Per cominciare, è evidente che ciascuno di noi ha bisogno di un opportuno riposo nell’arco della settimana lavorativa, da dedicare a se stesso, alla sua famiglia e alla sua vita sociale e per mantenere un benessere psicofisico ottimale, ed è altrettanto evidente che i turni collettivi di riposo dal lavoro devono essere stabiliti in modo tale da non ostacolare il funzionamento dell’intero sistema Paese; va anche detto che l’attuale organizzazione del calendario (figlia dei lunghi secoli della teocrazia) non può essere rivoluzionata in un istante. Tuttavia, nel frattempo potremmo avanzare una modesta proposta per contribuire a risolvere la questione.
Le aziende potrebbero – per decreto legge – raccogliere informazioni sulla adesione dei loro dipendenti a una fede piuttosto che a un’altra o a nessuna, mediante autocertificazione e successiva verifica da parte del ministero del Lavoro e delle rappresentanze sindacali aziendali o della gestione del personale; dunque, i lavoratori cristiani seguiteranno a stare a casa la domenica (anche quei lavoratori cristiani che attualmente lavorano sette giorni su sette contravvenendo al precetto della ‘santificazione delle feste’) e nelle principali festività cristiane; i lavoratori musulmani dovrebbero stare a casa il venerdì e durante il ramadan, quelli di fede ebraica il sabato, e così via. E poi, siccome Paolo di Tarso ebbe a scrivere “chi non lavora non mangi“, anche i religiosi di ogni ordine e grado si trovino una occupazione e si garantiscano uno stipendio col sudore della loro fronte (e non più con quello di tutti i contribuenti italiani).

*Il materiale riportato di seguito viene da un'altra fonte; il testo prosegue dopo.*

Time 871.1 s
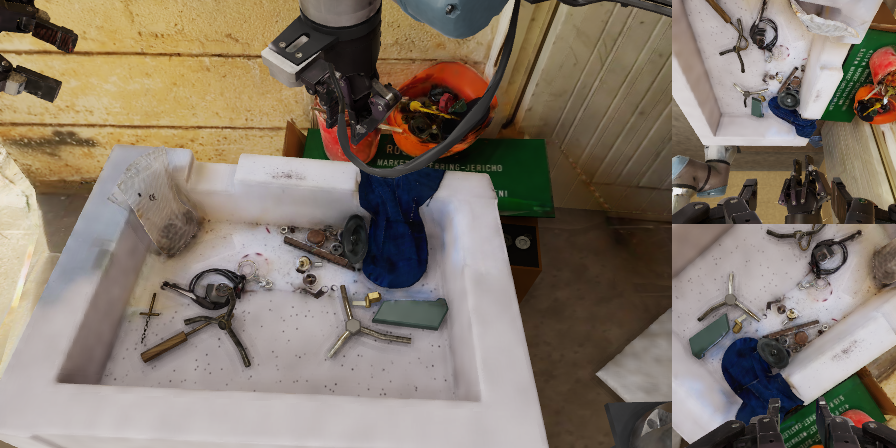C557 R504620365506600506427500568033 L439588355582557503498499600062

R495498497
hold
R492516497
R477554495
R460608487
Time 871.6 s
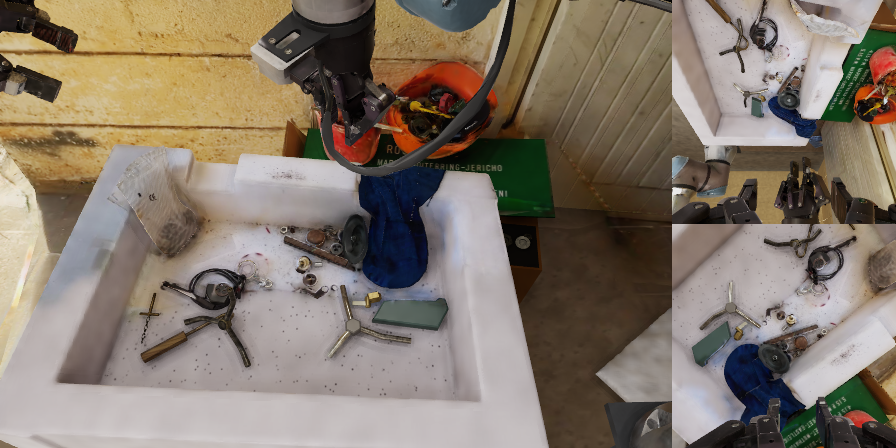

Per quanto riguarda i lavoratori non credenti, sia pure imposto loro di lavorare il primo novembre e il 25 dicembre, fosse anche per pulire i lampadari aziendali e portare a spasso i cani dei dirigenti, ma sia consentito loro di stare a casa il 20 settembre e il 17 febbraio, giorno del martirio di Giordano Bruno.
Questa, naturalmente, è solo una provocazione, irrealizzabile e persino incostituzionale; è una risposta a quei credenti che pensano di prendere in castagna i non credenti nella loro coerenza senza mettere in gioco la propria. Tuttavia – parlando seriamente – sarebbe utile prima o poi affrontare la questione delle festività religiose ‘obbligatorie’, e sarebbe anche interessante vedere se il “governo del fare”, il governo “liberale, libertario e liberista” e del lavoro e della produttività avrebbe il coraggio di affrontarla.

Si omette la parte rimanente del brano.